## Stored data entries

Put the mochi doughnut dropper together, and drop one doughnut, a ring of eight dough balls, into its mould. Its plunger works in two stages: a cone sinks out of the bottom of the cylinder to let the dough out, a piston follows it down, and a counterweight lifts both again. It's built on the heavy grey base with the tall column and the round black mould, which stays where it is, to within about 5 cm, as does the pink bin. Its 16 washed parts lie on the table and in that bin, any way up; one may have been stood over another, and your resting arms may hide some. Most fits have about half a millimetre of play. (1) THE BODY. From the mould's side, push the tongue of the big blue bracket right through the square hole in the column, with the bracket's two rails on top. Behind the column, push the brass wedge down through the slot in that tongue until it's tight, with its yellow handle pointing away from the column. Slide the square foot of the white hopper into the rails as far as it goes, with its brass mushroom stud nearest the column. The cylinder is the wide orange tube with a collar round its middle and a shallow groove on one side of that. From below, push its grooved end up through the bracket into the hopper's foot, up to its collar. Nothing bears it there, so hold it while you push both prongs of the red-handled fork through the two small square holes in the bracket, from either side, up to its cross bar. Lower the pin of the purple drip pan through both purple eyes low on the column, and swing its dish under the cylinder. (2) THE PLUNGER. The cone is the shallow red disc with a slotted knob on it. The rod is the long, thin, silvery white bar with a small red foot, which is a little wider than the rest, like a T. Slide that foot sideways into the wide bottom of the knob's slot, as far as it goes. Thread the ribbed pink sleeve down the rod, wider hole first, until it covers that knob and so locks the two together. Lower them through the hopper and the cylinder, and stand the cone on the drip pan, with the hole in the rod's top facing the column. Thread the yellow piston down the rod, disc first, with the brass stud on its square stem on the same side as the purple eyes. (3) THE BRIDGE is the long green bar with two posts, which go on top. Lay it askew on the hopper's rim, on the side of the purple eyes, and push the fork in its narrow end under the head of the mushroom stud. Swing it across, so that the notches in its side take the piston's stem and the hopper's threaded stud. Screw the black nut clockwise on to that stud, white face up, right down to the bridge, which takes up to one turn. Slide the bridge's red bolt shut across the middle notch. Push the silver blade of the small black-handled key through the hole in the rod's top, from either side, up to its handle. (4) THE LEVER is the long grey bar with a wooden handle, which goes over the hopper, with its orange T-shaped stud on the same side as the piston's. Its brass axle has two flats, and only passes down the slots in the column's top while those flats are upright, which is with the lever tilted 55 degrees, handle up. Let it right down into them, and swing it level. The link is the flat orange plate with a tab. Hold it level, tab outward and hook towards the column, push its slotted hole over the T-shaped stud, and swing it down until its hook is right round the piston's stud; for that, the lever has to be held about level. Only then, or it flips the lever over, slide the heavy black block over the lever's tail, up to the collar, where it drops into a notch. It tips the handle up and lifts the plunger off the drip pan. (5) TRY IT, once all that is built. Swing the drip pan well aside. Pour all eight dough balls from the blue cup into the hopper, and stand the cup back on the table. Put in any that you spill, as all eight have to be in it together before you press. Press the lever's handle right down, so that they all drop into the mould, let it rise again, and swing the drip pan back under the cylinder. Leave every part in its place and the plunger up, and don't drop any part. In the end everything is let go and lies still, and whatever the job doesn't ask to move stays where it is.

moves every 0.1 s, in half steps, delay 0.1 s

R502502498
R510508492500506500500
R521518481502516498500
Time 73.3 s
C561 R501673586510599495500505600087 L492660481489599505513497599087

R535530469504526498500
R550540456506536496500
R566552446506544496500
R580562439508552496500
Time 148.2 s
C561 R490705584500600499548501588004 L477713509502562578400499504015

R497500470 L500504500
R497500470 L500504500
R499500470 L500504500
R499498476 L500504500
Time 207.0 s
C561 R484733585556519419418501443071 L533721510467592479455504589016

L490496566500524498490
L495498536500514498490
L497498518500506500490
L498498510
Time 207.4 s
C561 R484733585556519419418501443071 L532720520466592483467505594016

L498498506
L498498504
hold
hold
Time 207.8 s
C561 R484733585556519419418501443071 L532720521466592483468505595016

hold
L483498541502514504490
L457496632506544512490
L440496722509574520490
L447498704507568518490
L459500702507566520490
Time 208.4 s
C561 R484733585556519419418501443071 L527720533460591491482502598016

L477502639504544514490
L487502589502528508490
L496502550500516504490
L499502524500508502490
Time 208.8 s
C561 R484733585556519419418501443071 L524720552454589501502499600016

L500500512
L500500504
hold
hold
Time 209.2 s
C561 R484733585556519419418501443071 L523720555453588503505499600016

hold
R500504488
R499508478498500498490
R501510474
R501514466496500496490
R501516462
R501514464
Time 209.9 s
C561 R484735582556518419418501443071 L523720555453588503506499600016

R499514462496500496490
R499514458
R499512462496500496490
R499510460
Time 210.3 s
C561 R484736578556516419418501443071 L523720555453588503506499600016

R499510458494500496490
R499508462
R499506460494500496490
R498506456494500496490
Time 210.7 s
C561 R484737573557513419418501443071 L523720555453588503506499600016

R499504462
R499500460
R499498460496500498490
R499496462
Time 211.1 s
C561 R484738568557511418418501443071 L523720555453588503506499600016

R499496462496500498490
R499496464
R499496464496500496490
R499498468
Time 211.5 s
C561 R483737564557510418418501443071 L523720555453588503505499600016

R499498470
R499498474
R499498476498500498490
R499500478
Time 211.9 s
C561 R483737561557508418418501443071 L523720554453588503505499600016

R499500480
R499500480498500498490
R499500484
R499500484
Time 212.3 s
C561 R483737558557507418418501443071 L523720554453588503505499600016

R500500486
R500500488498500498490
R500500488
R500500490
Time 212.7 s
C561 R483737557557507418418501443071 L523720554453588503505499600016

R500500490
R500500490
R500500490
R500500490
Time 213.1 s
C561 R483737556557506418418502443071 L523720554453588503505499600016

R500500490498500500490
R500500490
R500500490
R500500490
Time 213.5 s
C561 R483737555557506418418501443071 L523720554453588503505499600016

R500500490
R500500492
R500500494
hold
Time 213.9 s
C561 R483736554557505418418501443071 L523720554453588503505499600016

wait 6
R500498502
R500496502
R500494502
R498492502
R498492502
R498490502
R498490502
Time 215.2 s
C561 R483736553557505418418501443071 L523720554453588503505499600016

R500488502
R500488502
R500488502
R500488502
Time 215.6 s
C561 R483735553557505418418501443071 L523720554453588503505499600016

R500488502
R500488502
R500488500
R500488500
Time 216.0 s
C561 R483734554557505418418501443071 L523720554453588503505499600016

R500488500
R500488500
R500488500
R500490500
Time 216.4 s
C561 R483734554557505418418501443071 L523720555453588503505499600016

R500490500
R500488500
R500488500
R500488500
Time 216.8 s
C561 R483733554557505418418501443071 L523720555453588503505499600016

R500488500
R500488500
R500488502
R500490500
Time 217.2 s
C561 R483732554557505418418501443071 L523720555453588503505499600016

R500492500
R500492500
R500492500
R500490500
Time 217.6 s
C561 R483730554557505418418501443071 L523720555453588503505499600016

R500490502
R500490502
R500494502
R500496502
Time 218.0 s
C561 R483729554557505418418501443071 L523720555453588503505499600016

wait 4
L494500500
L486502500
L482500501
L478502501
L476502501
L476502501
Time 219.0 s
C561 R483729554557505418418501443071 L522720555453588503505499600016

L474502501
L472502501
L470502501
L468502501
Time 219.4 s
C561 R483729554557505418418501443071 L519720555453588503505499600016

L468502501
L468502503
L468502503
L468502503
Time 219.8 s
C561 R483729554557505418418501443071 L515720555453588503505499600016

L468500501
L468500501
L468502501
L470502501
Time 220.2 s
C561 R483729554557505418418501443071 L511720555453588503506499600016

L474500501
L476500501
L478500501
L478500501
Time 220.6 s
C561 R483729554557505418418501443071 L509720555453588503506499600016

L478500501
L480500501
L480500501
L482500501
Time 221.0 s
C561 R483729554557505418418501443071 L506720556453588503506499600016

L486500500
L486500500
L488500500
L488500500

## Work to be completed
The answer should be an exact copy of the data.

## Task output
Put the mochi doughnut dropper together, and drop one doughnut, a ring of eight dough balls, into its mould. Its plunger works in two stages: a cone sinks out of the bottom of the cylinder to let the dough out, a piston follows it down, and a counterweight lifts both again. It's built on the heavy grey base with the tall column and the round black mould, which stays where it is, to within about 5 cm, as does the pink bin. Its 16 washed parts lie on the table and in that bin, any way up; one may have been stood over another, and your resting arms may hide some. Most fits have about half a millimetre of play. (1) THE BODY. From the mould's side, push the tongue of the big blue bracket right through the square hole in the column, with the bracket's two rails on top. Behind the column, push the brass wedge down through the slot in that tongue until it's tight, with its yellow handle pointing away from the column. Slide the square foot of the white hopper into the rails as far as it goes, with its brass mushroom stud nearest the column. The cylinder is the wide orange tube with a collar round its middle and a shallow groove on one side of that. From below, push its grooved end up through the bracket into the hopper's foot, up to its collar. Nothing bears it there, so hold it while you push both prongs of the red-handled fork through the two small square holes in the bracket, from either side, up to its cross bar. Lower the pin of the purple drip pan through both purple eyes low on the column, and swing its dish under the cylinder. (2) THE PLUNGER. The cone is the shallow red disc with a slotted knob on it. The rod is the long, thin, silvery white bar with a small red foot, which is a little wider than the rest, like a T. Slide that foot sideways into the wide bottom of the knob's slot, as far as it goes. Thread the ribbed pink sleeve down the rod, wider hole first, until it covers that knob and so locks the two together. Lower them through the hopper and the cylinder, and stand the cone on the drip pan, with the hole in the rod's top facing the column. Thread the yellow piston down the rod, disc first, with the brass stud on its square stem on the same side as the purple eyes. (3) THE BRIDGE is the long green bar with two posts, which go on top. Lay it askew on the hopper's rim, on the side of the purple eyes, and push the fork in its narrow end under the head of the mushroom stud. Swing it across, so that the notches in its side take the piston's stem and the hopper's threaded stud. Screw the black nut clockwise on to that stud, white face up, right down to the bridge, which takes up to one turn. Slide the bridge's red bolt shut across the middle notch. Push the silver blade of the small black-handled key through the hole in the rod's top, from either side, up to its handle. (4) THE LEVER is the long grey bar with a wooden handle, which goes over the hopper, with its orange T-shaped stud on the same side as the piston's. Its brass axle has two flats, and only passes down the slots in the column's top while those flats are upright, which is with the lever tilted 55 degrees, handle up. Let it right down into them, and swing it level. The link is the flat orange plate with a tab. Hold it level, tab outward and hook towards the column, push its slotted hole over the T-shaped stud, and swing it down until its hook is right round the piston's stud; for that, the lever has to be held about level. Only then, or it flips the lever over, slide the heavy black block over the lever's tail, up to the collar, where it drops into a notch. It tips the handle up and lifts the plunger off the drip pan. (5) TRY IT, once all that is built. Swing the drip pan well aside. Pour all eight dough balls from the blue cup into the hopper, and stand the cup back on the table. Put in any that you spill, as all eight have to be in it together before you press. Press the lever's handle right down, so that they all drop into the mould, let it rise again, and swing the drip pan back under the cylinder. Leave every part in its place and the plunger up, and don't drop any part. In the end everything is let go and lies still, and whatever the job doesn't ask to move stays where it is.

moves every 0.1 s, in half steps, delay 0.1 s

R502502498
R510508492500506500500
R521518481502516498500
Time 73.3 s
C561 R501673586510599495500505600087 L492660481489599505513497599087

R535530469504526498500
R550540456506536496500
R566552446506544496500
R580562439508552496500
Time 148.2 s
C561 R490705584500600499548501588004 L477713509502562578400499504015

R497500470 L500504500
R497500470 L500504500
R499500470 L500504500
R499498476 L500504500
Time 207.0 s
C561 R484733585556519419418501443071 L533721510467592479455504589016

L490496566500524498490
L495498536500514498490
L497498518500506500490
L498498510
Time 207.4 s
C561 R484733585556519419418501443071 L532720520466592483467505594016

L498498506
L498498504
hold
hold
Time 207.8 s
C561 R484733585556519419418501443071 L532720521466592483468505595016

hold
L483498541502514504490
L457496632506544512490
L440496722509574520490
L447498704507568518490
L459500702507566520490
Time 208.4 s
C561 R484733585556519419418501443071 L527720533460591491482502598016

L477502639504544514490
L487502589502528508490
L496502550500516504490
L499502524500508502490
Time 208.8 s
C561 R484733585556519419418501443071 L524720552454589501502499600016

L500500512
L500500504
hold
hold
Time 209.2 s
C561 R484733585556519419418501443071 L523720555453588503505499600016

hold
R500504488
R499508478498500498490
R501510474
R501514466496500496490
R501516462
R501514464
Time 209.9 s
C561 R484735582556518419418501443071 L523720555453588503506499600016

R499514462496500496490
R499514458
R499512462496500496490
R499510460
Time 210.3 s
C561 R484736578556516419418501443071 L523720555453588503506499600016

R499510458494500496490
R499508462
R499506460494500496490
R498506456494500496490
Time 210.7 s
C561 R484737573557513419418501443071 L523720555453588503506499600016

R499504462
R499500460
R499498460496500498490
R499496462
Time 211.1 s
C561 R484738568557511418418501443071 L523720555453588503506499600016

R499496462496500498490
R499496464
R499496464496500496490
R499498468
Time 211.5 s
C561 R483737564557510418418501443071 L523720555453588503505499600016

R499498470
R499498474
R499498476498500498490
R499500478
Time 211.9 s
C561 R483737561557508418418501443071 L523720554453588503505499600016

R499500480
R499500480498500498490
R499500484
R499500484
Time 212.3 s
C561 R483737558557507418418501443071 L523720554453588503505499600016

R500500486
R500500488498500498490
R500500488
R500500490
Time 212.7 s
C561 R483737557557507418418501443071 L523720554453588503505499600016

R500500490
R500500490
R500500490
R500500490
Time 213.1 s
C561 R483737556557506418418502443071 L523720554453588503505499600016

R500500490498500500490
R500500490
R500500490
R500500490
Time 213.5 s
C561 R483737555557506418418501443071 L523720554453588503505499600016

R500500490
R500500492
R500500494
hold
Time 213.9 s
C561 R483736554557505418418501443071 L523720554453588503505499600016

wait 6
R500498502
R500496502
R500494502
R498492502
R498492502
R498490502
R498490502
Time 215.2 s
C561 R483736553557505418418501443071 L523720554453588503505499600016

R500488502
R500488502
R500488502
R500488502
Time 215.6 s
C561 R483735553557505418418501443071 L523720554453588503505499600016

R500488502
R500488502
R500488500
R500488500
Time 216.0 s
C561 R483734554557505418418501443071 L523720554453588503505499600016

R500488500
R500488500
R500488500
R500490500
Time 216.4 s
C561 R483734554557505418418501443071 L523720555453588503505499600016

R500490500
R500488500
R500488500
R500488500
Time 216.8 s
C561 R483733554557505418418501443071 L523720555453588503505499600016

R500488500
R500488500
R500488502
R500490500
Time 217.2 s
C561 R483732554557505418418501443071 L523720555453588503505499600016

R500492500
R500492500
R500492500
R500490500
Time 217.6 s
C561 R483730554557505418418501443071 L523720555453588503505499600016

R500490502
R500490502
R500494502
R500496502
Time 218.0 s
C561 R483729554557505418418501443071 L523720555453588503505499600016

wait 4
L494500500
L486502500
L482500501
L478502501
L476502501
L476502501
Time 219.0 s
C561 R483729554557505418418501443071 L522720555453588503505499600016

L474502501
L472502501
L470502501
L468502501
Time 219.4 s
C561 R483729554557505418418501443071 L519720555453588503505499600016

L468502501
L468502503
L468502503
L468502503
Time 219.8 s
C561 R483729554557505418418501443071 L515720555453588503505499600016

L468500501
L468500501
L468502501
L470502501
Time 220.2 s
C561 R483729554557505418418501443071 L511720555453588503506499600016

L474500501
L476500501
L478500501
L478500501
Time 220.6 s
C561 R483729554557505418418501443071 L509720555453588503506499600016

L478500501
L480500501
L480500501
L482500501
Time 221.0 s
C561 R483729554557505418418501443071 L506720556453588503506499600016

L486500500
L486500500
L488500500
L488500500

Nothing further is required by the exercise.